Jovens sem histórico de militância, desvinculados de grupos políticos organizados, que em um cenário de luta decidem se mobilizar em um nível inédito. Declaram-se apartidários e querem mudanças. Parece que estou descrevendo as mobilizações juvenis de agora, mas estou falando da militância que surgiu na USP entre 1999 e 2000, que se articularam em duas gestões do DCE: a Universidade em Movimento e a Gota d'Água.

Apesar de a Gota d'Água ter se apresentado como contraponto ao que foi a Universidade em Movimento, elas tinham muito em comum. Reuniam militantes de classe média, estudantes da USP, que tinham uma consciência política formada em silêncio, fora dos partidos políticos. A primeira leva, que deu origem à Universidade em Movimento, se organizou em torno de Fóruns de Educação promovidos pelo DCE. A segunda, que se articulou na Gota d'Água, formou-se nos grupos de discussão organizados durante a greve da USP em 2000.

A diferença principal é que a Universidade em Movimento se organizou em torno do núcleo da gestão Carcará, que estava à frente do DCE em 1999. O PSTU se integrou a esta gestão apenas no final, mas o principal polo aglutinador era a Força Socialista, corrente da esquerda petista. Hoje grande parte desta corrente está no PSOL. Já a Gota d'Água formou uma identidade própria, reunindo lideranças moderadas que não aceitaram a influência da esquerda petista e do PSTU na FFLCH, Poli e Largo São Francisco e militantes que começaram a se mobilizar na greve de 2000.
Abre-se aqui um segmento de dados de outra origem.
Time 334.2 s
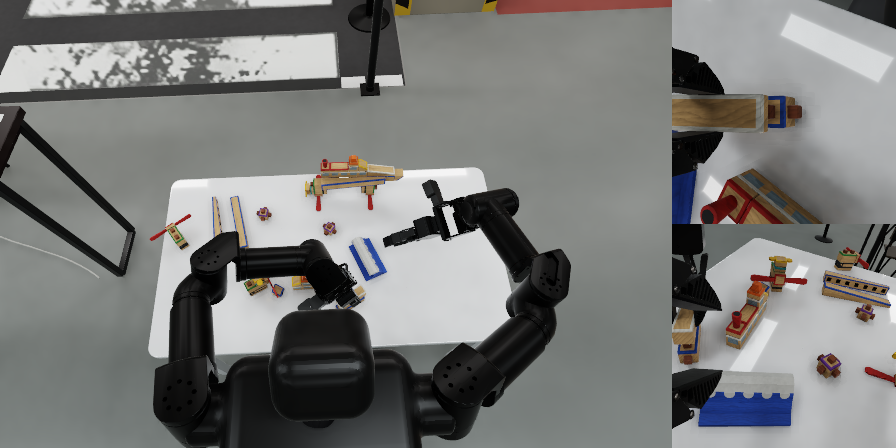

Era uma vanguarda apartidária, mas isso não significava que fossem conservadores. Quando estavam todos juntos no Comitê de Greve, organizaram a primeira ocupação da reitoria da USP deste século, e foram peça chave na onda de lutas que agitou o ano 2000. Contudo, enquanto as correntes ortodoxas como o PSTU se embebiam na ilusão de estar liderando o processo, o descontentamento com a condução partidária levou a militância nova à reorganização.

Parte menor permaneceu em torno na Força Socialista, que de todas as correntes partidárias foi a que mais respeitou a característica daquela vanguarda, e formou a tese "Para além dos muros e das máscaras" e a maior parte da chapa "De que lado você samba?". Mas a maioria não aceitou nem mesmo a direção desta, e buscou um caminho próprio. Constituíram uma chapa vencedora das eleições do DCE daquele ano.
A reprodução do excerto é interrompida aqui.